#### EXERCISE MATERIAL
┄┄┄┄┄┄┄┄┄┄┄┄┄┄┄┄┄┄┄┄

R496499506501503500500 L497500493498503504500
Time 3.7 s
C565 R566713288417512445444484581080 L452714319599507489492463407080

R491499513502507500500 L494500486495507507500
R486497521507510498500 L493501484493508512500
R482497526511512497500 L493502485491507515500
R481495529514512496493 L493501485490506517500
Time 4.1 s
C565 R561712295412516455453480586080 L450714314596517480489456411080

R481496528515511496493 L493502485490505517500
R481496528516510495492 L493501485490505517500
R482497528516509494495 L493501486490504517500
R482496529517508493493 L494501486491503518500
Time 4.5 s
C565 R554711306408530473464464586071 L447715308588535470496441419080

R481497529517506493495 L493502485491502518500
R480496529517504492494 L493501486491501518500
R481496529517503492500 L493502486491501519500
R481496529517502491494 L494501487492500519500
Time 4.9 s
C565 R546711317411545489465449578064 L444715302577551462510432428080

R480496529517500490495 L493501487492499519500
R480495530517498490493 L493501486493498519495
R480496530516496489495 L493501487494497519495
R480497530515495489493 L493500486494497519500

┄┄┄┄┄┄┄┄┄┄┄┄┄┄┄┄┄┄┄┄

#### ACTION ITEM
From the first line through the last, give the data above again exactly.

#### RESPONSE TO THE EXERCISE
R496499506501503500500 L497500493498503504500
Time 3.7 s
C565 R566713288417512445444484581080 L452714319599507489492463407080

R491499513502507500500 L494500486495507507500
R486497521507510498500 L493501484493508512500
R482497526511512497500 L493502485491507515500
R481495529514512496493 L493501485490506517500
Time 4.1 s
C565 R561712295412516455453480586080 L450714314596517480489456411080

R481496528515511496493 L493502485490505517500
R481496528516510495492 L493501485490505517500
R482497528516509494495 L493501486490504517500
R482496529517508493493 L494501486491503518500
Time 4.5 s
C565 R554711306408530473464464586071 L447715308588535470496441419080

R481497529517506493495 L493502485491502518500
R480496529517504492494 L493501486491501518500
R481496529517503492500 L493502486491501519500
R481496529517502491494 L494501487492500519500
Time 4.9 s
C565 R546711317411545489465449578064 L444715302577551462510432428080

R480496529517500490495 L493501487492499519500
R480495530517498490493 L493501486493498519495
R480496530516496489495 L493501487494497519495
R480497530515495489493 L493500486494497519500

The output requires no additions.